ТК: Эта область относилась к андеграунду, но фильм Джека Смита вышел настолько убедительным, что люди захотели со мной работать над музыкальным сопровождением к другим лентам. На самом деле я не стал участвовать в «The Velvet Underground» по той причине, что решил посвятить себя кинематографу и работе со звуком. Джек к тому времени нашел спонсора и торжественно открыл киностудию «Cinemaroc»
[124]. Мы с Марио Монтезом [одна из «суперзвезд» Энди Уорхола в период 1964–1966 годов] присоединились было к ней, но вскоре все пошло прахом, и я, как многие другие тогда, отдалился от Джека. Я решил снимать собственные фильмы.
ХУО: Йонас Мекас показал мне свою рецензию на «Мерцание» в «Village Voice»
[125].
ТК: У меня возникла мысль, что можно связать гармонические структуры в музыке с воспроизводимыми рисунками мерцающего света, то есть не снимать обычный фильм, с актерами и прочим, а сделать фильм о световых рисунках. Я смог воплотить свою идею только благодаря поддержке Йонаса. Он тогда был, наверное, самой близкой массовой культуре фигурой в кинематографических кругах и потому, как он писал, увидел прямую связь с массовым кино.
ХУО: Йонас основал в своем роде внеинституционную организацию – систему анонимной помощи кинематографу.
ТК: Он снабдил меня пленкой и нашел для меня камеру. Он приехал ко мне, когда я жил с Беверли Грант, «королевой андеграунда» на Второй авеню в доме, которого сейчас уже нет.
ХУО: Присутствовал ли на показах «Мерцания» врач?

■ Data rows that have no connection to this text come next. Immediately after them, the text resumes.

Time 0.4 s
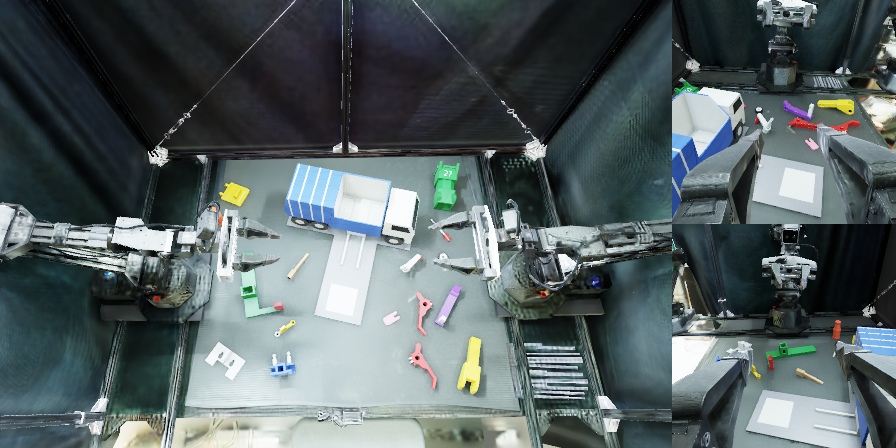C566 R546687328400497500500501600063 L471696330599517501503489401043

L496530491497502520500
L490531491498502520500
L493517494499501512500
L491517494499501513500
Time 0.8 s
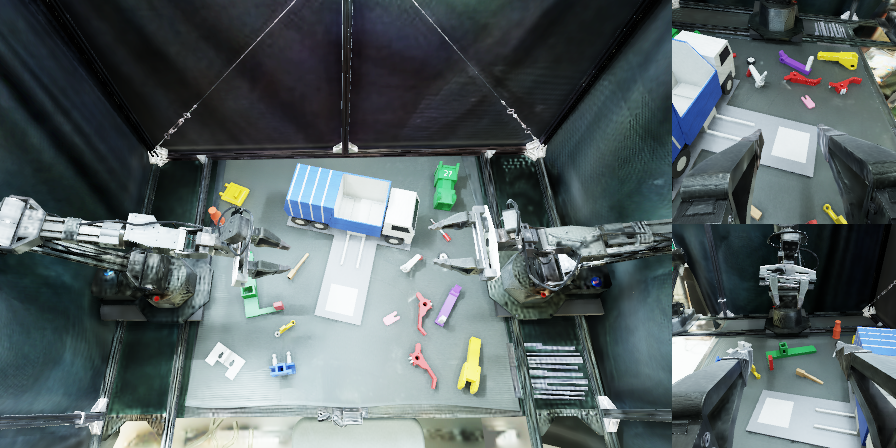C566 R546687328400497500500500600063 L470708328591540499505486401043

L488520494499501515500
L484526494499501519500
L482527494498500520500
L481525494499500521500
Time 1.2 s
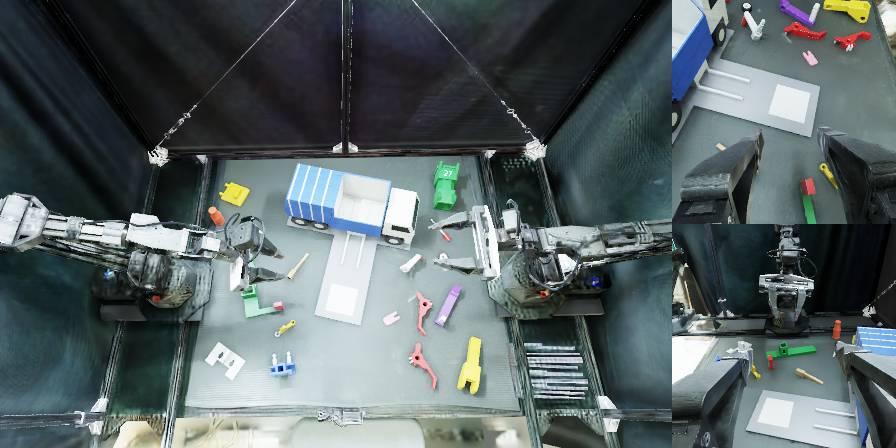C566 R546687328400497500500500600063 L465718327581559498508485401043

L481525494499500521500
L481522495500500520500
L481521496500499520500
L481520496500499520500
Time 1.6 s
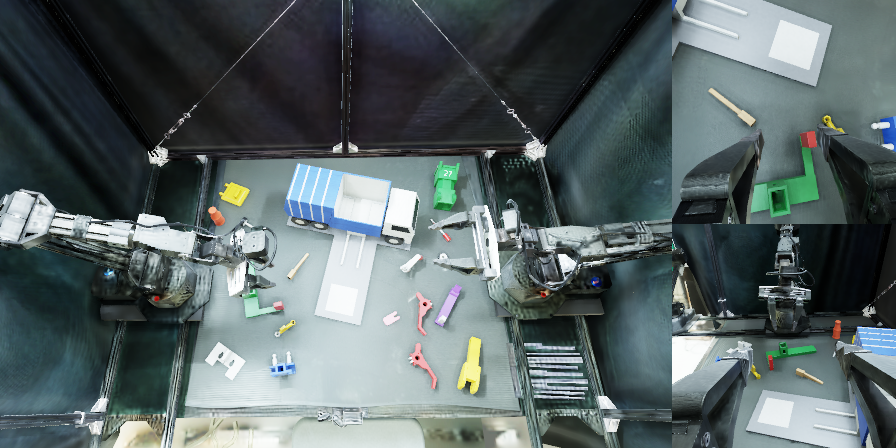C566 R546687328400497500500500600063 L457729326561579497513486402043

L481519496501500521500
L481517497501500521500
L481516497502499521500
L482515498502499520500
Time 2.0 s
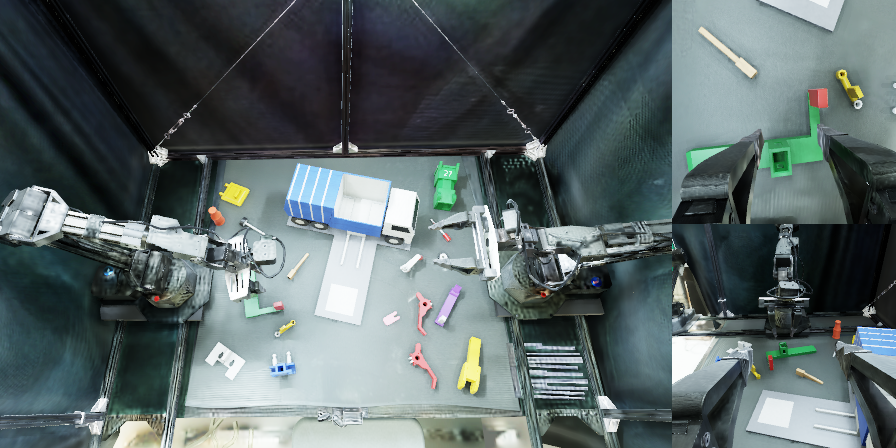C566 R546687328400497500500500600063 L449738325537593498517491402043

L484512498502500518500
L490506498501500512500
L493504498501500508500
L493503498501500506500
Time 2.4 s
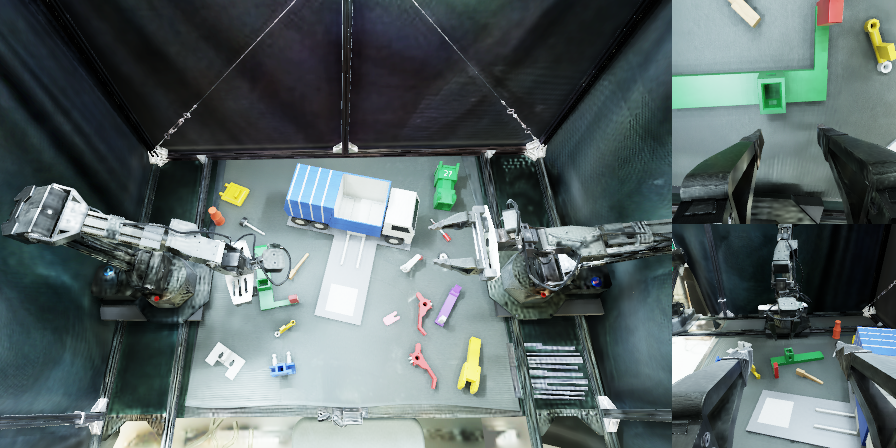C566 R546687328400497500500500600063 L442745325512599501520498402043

ТК: После моих исследований в Гарварде я помнил, что мигающий свет может вызвать приступ у эпилептиков, и уже тогда начал интересоваться новыми технологиями лечения, вроде имплантируемых электродов. Я проконсультировался с врачом в клинике по лечению эпилепсии на Манхэттене, чтобы узнать, правда ли это или книжный вымысел, и оказалось, действительно нужно предупреждать людей о том, что не стоит смотреть наш фильм, если ты болен эпилепсией или подвержен припадкам. Тогда еще не было фильмов со вспышками света или стробоскопов. Диско-сцена еще только должна была появиться. Через Беверли я познакомился с известным психоаналитиком Шандором Радо, который присутствовал на первом показе и точно мог адекватно отреагировать на все, что происходило на экране. Недавно я сидел в проекционной рубке во время показа в Лондоне, и киномеханик мне сказал, что пару раз во время сеанса у людей случался припадок. Его это страшно раздражало, потому что приходилось останавливать показ. В общем-то, припадки ничем не опасны, разве что человек может пораниться при падении или как-то еще случайно получить травму.
ХУО: Жан Руш
[126] однажды мне сказал, что хотел бы быть в зале одновременно с показом его кино, чтобы превратить процесс показа в перформанс.